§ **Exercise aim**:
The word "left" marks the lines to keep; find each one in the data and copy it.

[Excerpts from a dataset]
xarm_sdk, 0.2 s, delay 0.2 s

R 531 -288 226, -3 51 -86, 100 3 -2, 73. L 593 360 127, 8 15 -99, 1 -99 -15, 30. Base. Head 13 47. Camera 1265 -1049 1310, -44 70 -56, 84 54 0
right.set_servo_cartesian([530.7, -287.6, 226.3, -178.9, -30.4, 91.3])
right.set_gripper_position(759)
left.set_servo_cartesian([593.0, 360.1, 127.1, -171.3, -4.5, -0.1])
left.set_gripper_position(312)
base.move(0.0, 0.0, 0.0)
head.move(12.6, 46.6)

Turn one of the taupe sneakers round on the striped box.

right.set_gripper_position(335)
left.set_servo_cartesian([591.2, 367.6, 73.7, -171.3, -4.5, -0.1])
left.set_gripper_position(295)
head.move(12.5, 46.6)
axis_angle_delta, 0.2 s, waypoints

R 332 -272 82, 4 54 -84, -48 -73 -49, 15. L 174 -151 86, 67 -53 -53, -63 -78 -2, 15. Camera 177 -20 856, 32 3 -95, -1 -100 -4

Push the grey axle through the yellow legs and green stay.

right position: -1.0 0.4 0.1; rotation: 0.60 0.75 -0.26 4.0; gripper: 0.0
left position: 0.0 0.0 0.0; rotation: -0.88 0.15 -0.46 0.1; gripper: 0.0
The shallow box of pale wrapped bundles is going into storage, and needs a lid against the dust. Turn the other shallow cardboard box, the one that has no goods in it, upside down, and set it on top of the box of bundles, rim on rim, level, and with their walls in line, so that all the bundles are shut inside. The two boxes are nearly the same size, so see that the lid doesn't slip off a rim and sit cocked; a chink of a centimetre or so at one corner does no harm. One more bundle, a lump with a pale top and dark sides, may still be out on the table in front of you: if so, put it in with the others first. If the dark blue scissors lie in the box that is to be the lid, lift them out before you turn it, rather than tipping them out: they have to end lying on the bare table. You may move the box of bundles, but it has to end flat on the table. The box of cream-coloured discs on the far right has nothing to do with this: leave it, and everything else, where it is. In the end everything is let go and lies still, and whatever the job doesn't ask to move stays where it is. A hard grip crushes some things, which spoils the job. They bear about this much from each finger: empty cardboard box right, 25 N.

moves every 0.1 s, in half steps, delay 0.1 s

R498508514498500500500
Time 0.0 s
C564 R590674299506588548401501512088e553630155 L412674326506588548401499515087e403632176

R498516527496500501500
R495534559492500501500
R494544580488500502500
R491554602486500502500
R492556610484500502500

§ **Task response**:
left.set_servo_cartesian([593.0, 360.1, 127.1, -171.3, -4.5, -0.1])
left.set_gripper_position(312)
left.set_servo_cartesian([591.2, 367.6, 73.7, -171.3, -4.5, -0.1])
left.set_gripper_position(295)
left position: 0.0 0.0 0.0; rotation: -0.88 0.15 -0.46 0.1; gripper: 0.0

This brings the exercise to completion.